Of particular interest is Albanese’s attention to the hermetic background of Joseph Smith, Brigham Young, and other founding figures of the Church of Jesus Christ of Latter-day Saints. The idea of buried plates of revelation requiring magic to be discovered and understood is derived, she believes, from Native American beliefs, and other key Mormon teachings are heavily indebted to the strains that flowed into the tradition of Hermes, notably the enormous influence of Emanuel Swedenborg, an eighteenth-century Swede of Lutheran background who impressively joined undoubted scientific learning to prodigious flights of metaphysical imagination. Mormon concepts such as the coequality of matter and spirit, the eternal covenant of celestial marriage, and the ultimate destiny of human godhood, she suggests, are all drawn from the fusion of Hermes and Christianity going back to the Italian Renaissance.

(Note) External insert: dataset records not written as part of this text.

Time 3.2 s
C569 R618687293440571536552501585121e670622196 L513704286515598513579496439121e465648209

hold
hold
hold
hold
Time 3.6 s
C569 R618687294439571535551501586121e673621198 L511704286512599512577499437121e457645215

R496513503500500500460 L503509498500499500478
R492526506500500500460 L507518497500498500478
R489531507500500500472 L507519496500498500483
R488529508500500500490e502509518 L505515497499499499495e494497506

There is no doubt, she contends, that Joseph Smith and others in the nineteenth-century religious world of upstate New York were intimately familiar with, and engaged by, this centuries-long history of hermeticism. “Swedenborg, in effect, had articulated in one form or another a number of the major tenets of Mormon theology as Joseph Smith put it forward through his revelations.” Joseph Smith’s heavenly realm “was inhabited by a God suspiciously similar to Swedenborg’s Divine Human and to the Hermetic vision in general.”

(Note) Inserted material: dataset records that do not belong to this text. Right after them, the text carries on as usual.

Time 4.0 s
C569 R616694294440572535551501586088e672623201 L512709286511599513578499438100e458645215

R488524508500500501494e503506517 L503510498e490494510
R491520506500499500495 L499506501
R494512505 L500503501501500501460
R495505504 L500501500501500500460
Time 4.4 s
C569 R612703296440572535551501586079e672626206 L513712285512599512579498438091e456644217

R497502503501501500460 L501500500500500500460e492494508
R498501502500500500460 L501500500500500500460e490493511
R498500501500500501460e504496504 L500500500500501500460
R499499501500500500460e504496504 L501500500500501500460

Mormonism was of a piece, says Albanese, with other movements that were not so much post-Christian as moving Christianity in strange directions. Universalism, for instance, “evoked the mystical boundary where Christianity touched Hermeticism and where, in its 19th century embodiment, a progressivist Romantic vision came to dominate numbers of American spiritual quests. The God who loved humans and sought to ‘happify’ them was also the God who beckoned along a road to ever-increasing perfection and so ever-greater spiritual power.” A vast and colorful array of inspired leaders played their own riffs on familiar themes, dallying along the way with phrenology, mesmerism, mental telepathy, communications with “the other side,” and utopian socialist experiments. Sometimes the differences were subtle. For example, between Universalists and Unitarians, both now almost institutionally extinct, Universalists “believed that God was too good to damn them forever,” while Unitarians believed that “they were too good to be damned.”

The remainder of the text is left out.